Programa inédito em instituição privada vai capacitar professores e alunos no combate ao racismo, após casos de injúria racial no ambiente acadêmico.

A luta contra o racismo ganhou um reforço importante no Instituto Brasileiro de Ensino, Desenvolvimento e Pesquisa (IDP). Nesta quinta-feira (7), a instituição firmou um Acordo de Cooperação Técnica (ACT) com a Secretaria de Justiça e Cidadania do DF (Sejus-DF) para implementar um curso de letramento racial voltado a estudantes, professores e colaboradores.

A iniciativa surge após episódios recentes de injúria racial envolvendo alunos, como o vivido por Laryssa Shneider, 26 anos, estudante de publicidade e propaganda, alvo de ofensas em um grupo de WhatsApp da faculdade no início deste ano. O caso ganhou repercussão, resultando na expulsão do agressor.

“Eu me senti humilhada, e o pior foi perceber que muitos colegas não entenderam a gravidade do que aconteceu. Achavam que era só uma piada”, relatou Laryssa.

Outro episódio, envolvendo a divulgação de um vídeo com conteúdo elitista e discriminatório, reforçou a urgência de ações concretas.

O curso de letramento racial prevê capacitações, palestras, eventos temáticos e ações sociais, com foco na conscientização sobre racismo estrutural, valorização da diversidade e criação de ambientes acadêmicos mais justos e acolhedores.

A secretária de Justiça e Cidadania, Marcela Passamani, destacou a importância da iniciativa:

“O racismo não depende de intenção, depende de ignorância. Quando entendemos o impacto das nossas palavras e atitudes, não podemos mais fingir que não sabemos.”

O diretor acadêmico do IDP, Atalá Correia, ressaltou o papel da educação na transformação social:

“Estamos unindo esforços com o poder público para enfrentar uma chaga histórica e avançar no combate ao racismo dentro e fora da sala de aula.”
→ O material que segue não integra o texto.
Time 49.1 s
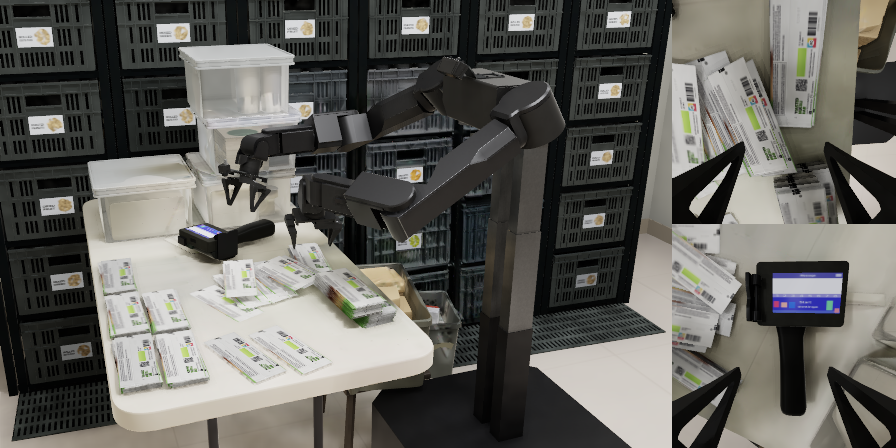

Já o subsecretário de Direitos Humanos e Igualdade Racial, Juvenal Araújo, enfatizou que o objetivo é preparar para prevenir:

“O IDP buscou apoio para transformar uma situação negativa em oportunidade de mudança, oferecendo formação contínua.”

📊 Números que preocupam
Segundo a Secretaria de Segurança Pública (SSP-DF), ambientes escolares foram o terceiro local com mais registros de injúria racial em 2024, representando 10,9% dos casos. Já levantamento do Instituto de Pesquisa e Estatística do DF (IPEDF) aponta que 18% dos estudantes negros afirmam ter sofrido racismo nas escolas, e 59% dos professores identificam a raça ou etnia como o principal motivo de preconceito em sala de aula.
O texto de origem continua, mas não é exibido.